Archival Follies, History and Historians

Guess the Ref

Or, Am I Doing Digital History? Like Right Now? …. How about now?

Steampunk_Desktop

Following a conversation with fellow grad student, also excited about the applications for new media, and after perusing an old issue of Perspectives, I came back to a knot of questions that’s bothered me since I started my graduate career (oh distant day!) How does one do digital history? Am I doing it right now? How is it different than analog history? And, not to forget that classic historian’s question: So what?

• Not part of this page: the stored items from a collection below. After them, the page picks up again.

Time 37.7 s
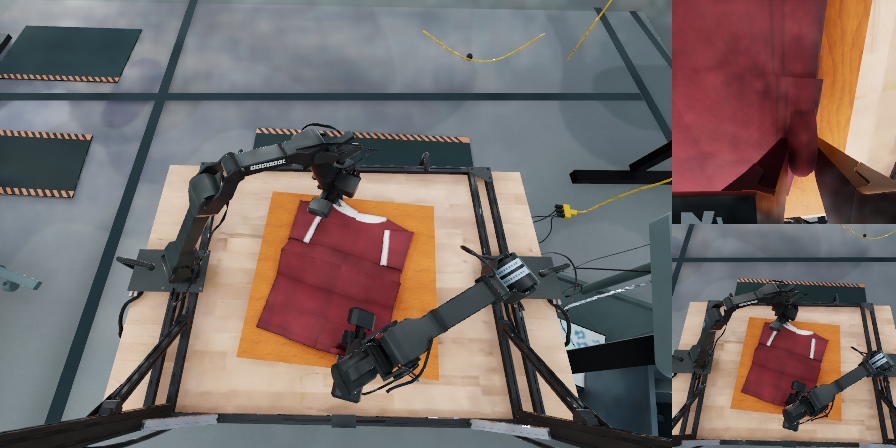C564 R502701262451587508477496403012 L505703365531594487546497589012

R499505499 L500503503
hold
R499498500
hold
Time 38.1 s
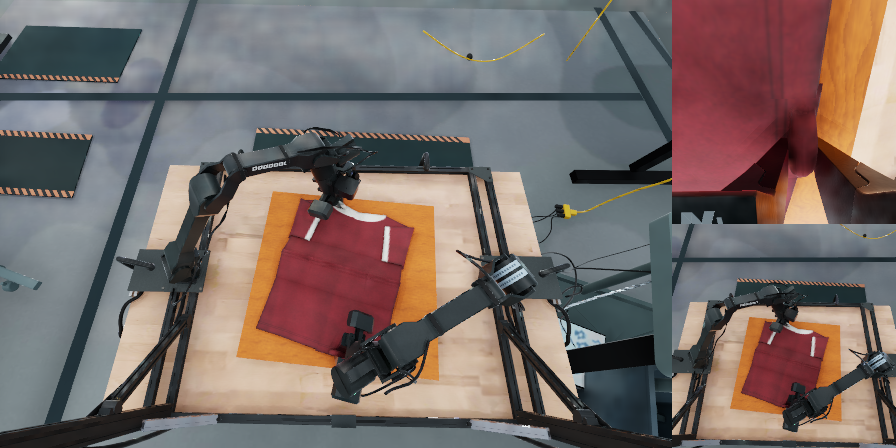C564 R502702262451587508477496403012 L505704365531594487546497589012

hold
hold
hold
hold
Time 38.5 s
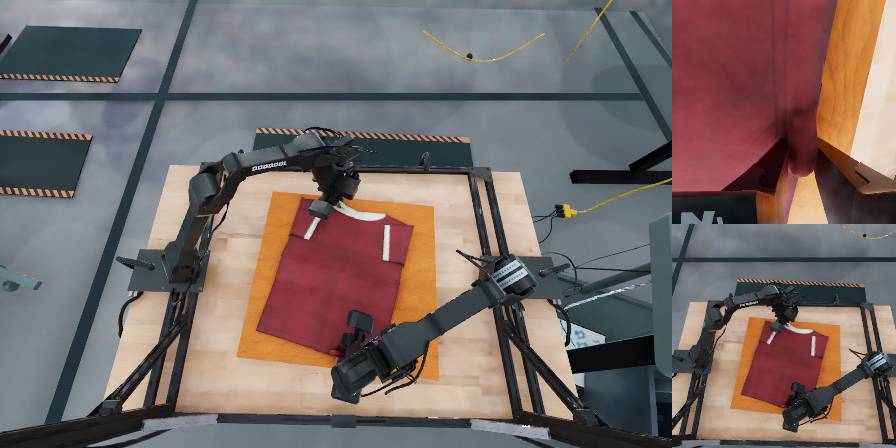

Things like this keep me up at night because I cut my teeth, intellectually, reading the manifestos of the Free Software movement (now in tamer, if more ubiquitous, form as the Open Source movement/industry). My heroes were phone phreaks, Richard Stallman, white hat hackers, and Melvil Dewey (not in that order). I was the kid bothering the Barnes & Noble clerks once a month to ask if the newest issue of 2600 had arrived yet (and no, the irony of asking for a copy at a chain store was not lost on me). I was thrilled by the idea that the ethos of yippiedom could be channeled to do cool, anti-authoritarian, productive things, like make operating systems with recursive acronyms. It fit with my other nerd-love, the library, and the potential for democratic education that it represents.

All a way of saying that my predilections are entirely in the utopian internet evangelist camp.